= Slobodanka Gruden =

Serbian doctor and politician (1940–2025)

Slobodanka Gruden (Слободанка Груден; 2 July 1940 – 31 October 2025) was a Serbian medical doctor, academic and politician. She was the first female mayor of Belgrade, serving in the role from 1992 to 1994. During her time in office, Gruden was a member of the Socialist Party of Serbia (SPS).

==Early life and academic career==
Gruden was born in Belgrade, in what was then the Kingdom of Yugoslavia. The years of World War II were difficult for her family; both of her parents were held in captivity during the conflict. An active member of the Red Cross from a young age, Gruden graduated from the University of Belgrade Faculty of Medicine in 1966, completed her specialization in 1976, and became primarius in 1984.

==Political career==
Gruden joined the League of Communists of Serbia as a student and in this context became a friend of Slobodan Milošević, the future Serbian president. She served on the municipal committee of the League of Communists in Vračar and was later the president of the socio-political council in the municipality of Zemun. In 1986, she became a member of presidency of the League of Communists in Belgrade.

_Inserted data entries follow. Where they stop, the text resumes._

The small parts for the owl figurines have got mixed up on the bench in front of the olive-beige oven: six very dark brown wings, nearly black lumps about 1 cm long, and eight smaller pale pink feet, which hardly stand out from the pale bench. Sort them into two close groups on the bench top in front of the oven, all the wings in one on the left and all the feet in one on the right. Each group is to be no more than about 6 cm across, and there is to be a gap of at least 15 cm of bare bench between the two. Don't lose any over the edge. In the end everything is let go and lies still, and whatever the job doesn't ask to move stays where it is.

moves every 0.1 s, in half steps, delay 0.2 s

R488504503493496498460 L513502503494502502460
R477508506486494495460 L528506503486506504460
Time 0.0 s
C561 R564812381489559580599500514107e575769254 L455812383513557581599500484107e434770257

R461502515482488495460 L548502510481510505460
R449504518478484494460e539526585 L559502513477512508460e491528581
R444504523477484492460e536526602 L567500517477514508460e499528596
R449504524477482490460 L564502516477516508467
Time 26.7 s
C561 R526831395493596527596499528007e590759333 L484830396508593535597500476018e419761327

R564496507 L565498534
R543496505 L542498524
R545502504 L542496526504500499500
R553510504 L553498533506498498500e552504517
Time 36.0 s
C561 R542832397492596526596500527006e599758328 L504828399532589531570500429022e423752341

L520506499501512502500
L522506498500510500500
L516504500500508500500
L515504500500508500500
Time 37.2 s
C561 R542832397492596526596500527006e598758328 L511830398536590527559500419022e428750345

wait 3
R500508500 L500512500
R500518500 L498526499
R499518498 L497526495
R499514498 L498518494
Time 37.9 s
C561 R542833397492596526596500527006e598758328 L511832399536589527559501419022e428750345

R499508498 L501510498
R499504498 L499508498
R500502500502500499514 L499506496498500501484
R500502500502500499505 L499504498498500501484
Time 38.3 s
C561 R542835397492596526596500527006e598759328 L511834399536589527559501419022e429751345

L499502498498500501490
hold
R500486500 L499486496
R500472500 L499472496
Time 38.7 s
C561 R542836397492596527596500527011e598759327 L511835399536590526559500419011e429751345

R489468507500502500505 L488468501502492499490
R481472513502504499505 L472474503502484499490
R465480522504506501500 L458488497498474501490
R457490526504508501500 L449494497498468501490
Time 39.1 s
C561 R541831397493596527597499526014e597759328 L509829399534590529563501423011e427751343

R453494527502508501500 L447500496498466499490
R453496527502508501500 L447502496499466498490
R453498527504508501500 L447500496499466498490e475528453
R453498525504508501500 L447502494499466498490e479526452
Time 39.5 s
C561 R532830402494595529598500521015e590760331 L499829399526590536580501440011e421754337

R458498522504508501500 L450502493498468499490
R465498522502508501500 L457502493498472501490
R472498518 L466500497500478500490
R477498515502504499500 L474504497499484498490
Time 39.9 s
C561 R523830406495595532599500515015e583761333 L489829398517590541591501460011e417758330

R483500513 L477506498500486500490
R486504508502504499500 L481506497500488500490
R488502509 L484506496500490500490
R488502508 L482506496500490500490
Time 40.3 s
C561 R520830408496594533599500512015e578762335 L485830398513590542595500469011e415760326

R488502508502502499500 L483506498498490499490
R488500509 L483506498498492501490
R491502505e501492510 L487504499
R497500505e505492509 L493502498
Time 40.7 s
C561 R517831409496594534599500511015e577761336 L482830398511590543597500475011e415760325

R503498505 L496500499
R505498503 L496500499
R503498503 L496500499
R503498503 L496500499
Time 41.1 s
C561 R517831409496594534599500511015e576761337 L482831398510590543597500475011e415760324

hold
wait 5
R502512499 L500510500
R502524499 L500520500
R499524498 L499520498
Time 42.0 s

Serbia ceased to be a one-party socialist state in 1990, and the League of Communists transformed itself into the SPS in the same year. Gruden joined the restructured party and became a member of its main board. She was elected to the City Assembly of Belgrade for Zemun's third division in the May 1992 Serbian local elections. After the election, she was chosen as president of the assembly, a position that was at the time equivalent to mayor. She was re-elected in the December 1992 local elections and confirmed afterward for another mayoral term.

Gruden became mayor of Belgrade during the time of the Croatian War and the Bosnian War of the 1990s. Serbia was under an embargo in this period; there was a shortage of medical supplies, stores were often short of goods, and the underground economy was flourishing. As mayor, she worked to ensure the city remained functional, and she later credited the city's strong relationship with Bucharest for ensuring regular supplies of fuel. Gruden has said that one of her most important accomplishments was arranging for Serb refugee children from Croatia and Bosnia and Hercegovina to continue their education in Athens, Greece. She also returned the official Spasovdan ceremony to Belgrade after an absence of forty-five years.

Her political downfall took place after she publicly responded to criticism of her job performance by Milošević's wife Mirjana Marković. Gruden later said that she lost the support of both Milošević and Marković after persuading Vuk Drašković, the leader of the opposition Serbian Renewal Movement (SPO) party, to end a hunger strike in 1993. It became impossible for her to continue as mayor, and she resigned on 23 June 1994, receiving a round of applause from the opposition delegates in assembly.

After leaving political office, Gruden returned to working as a doctor; during the 1999 NATO bombing of Yugoslavia, she was deputy director and head of the blood transfusion service at Zemun's central clinic. Following Milošević's defeat in the 2000 Yugoslavian presidential election, she was part of a group of SPS members that called on him to resign as leader and for the party to return to its core values.

==Death==
Gruden died on 31 October 2025, at the age of 85.